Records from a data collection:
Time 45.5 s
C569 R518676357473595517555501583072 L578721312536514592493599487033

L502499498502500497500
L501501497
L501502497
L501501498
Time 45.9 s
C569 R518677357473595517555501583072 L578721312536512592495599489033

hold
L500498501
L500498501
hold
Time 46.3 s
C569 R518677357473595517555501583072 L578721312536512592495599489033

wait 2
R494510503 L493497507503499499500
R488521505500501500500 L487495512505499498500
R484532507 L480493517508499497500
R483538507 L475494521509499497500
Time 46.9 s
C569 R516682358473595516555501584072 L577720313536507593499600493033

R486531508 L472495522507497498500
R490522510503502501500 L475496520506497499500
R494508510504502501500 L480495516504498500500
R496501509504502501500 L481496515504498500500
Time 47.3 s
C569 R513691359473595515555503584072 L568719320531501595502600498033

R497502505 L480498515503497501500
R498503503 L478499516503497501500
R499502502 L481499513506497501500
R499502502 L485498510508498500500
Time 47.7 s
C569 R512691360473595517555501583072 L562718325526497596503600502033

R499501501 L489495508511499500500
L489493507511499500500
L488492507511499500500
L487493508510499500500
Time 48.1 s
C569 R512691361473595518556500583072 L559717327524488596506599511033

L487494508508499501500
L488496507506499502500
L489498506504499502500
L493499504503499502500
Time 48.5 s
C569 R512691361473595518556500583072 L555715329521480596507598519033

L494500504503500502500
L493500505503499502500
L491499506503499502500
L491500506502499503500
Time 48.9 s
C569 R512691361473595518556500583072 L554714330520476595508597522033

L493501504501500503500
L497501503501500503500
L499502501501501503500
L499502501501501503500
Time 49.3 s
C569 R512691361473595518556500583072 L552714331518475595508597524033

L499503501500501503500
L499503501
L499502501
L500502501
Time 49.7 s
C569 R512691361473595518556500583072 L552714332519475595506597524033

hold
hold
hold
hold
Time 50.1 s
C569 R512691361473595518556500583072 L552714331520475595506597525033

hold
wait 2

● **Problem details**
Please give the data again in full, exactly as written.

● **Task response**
Time 45.5 s
C569 R518676357473595517555501583072 L578721312536514592493599487033

L502499498502500497500
L501501497
L501502497
L501501498
Time 45.9 s
C569 R518677357473595517555501583072 L578721312536512592495599489033

hold
L500498501
L500498501
hold
Time 46.3 s
C569 R518677357473595517555501583072 L578721312536512592495599489033

wait 2
R494510503 L493497507503499499500
R488521505500501500500 L487495512505499498500
R484532507 L480493517508499497500
R483538507 L475494521509499497500
Time 46.9 s
C569 R516682358473595516555501584072 L577720313536507593499600493033

R486531508 L472495522507497498500
R490522510503502501500 L475496520506497499500
R494508510504502501500 L480495516504498500500
R496501509504502501500 L481496515504498500500
Time 47.3 s
C569 R513691359473595515555503584072 L568719320531501595502600498033

R497502505 L480498515503497501500
R498503503 L478499516503497501500
R499502502 L481499513506497501500
R499502502 L485498510508498500500
Time 47.7 s
C569 R512691360473595517555501583072 L562718325526497596503600502033

R499501501 L489495508511499500500
L489493507511499500500
L488492507511499500500
L487493508510499500500
Time 48.1 s
C569 R512691361473595518556500583072 L559717327524488596506599511033

L487494508508499501500
L488496507506499502500
L489498506504499502500
L493499504503499502500
Time 48.5 s
C569 R512691361473595518556500583072 L555715329521480596507598519033

L494500504503500502500
L493500505503499502500
L491499506503499502500
L491500506502499503500
Time 48.9 s
C569 R512691361473595518556500583072 L554714330520476595508597522033

L493501504501500503500
L497501503501500503500
L499502501501501503500
L499502501501501503500
Time 49.3 s
C569 R512691361473595518556500583072 L552714331518475595508597524033

L499503501500501503500
L499503501
L499502501
L500502501
Time 49.7 s
C569 R512691361473595518556500583072 L552714332519475595506597524033

hold
hold
hold
hold
Time 50.1 s
C569 R512691361473595518556500583072 L552714331520475595506597525033

hold
wait 2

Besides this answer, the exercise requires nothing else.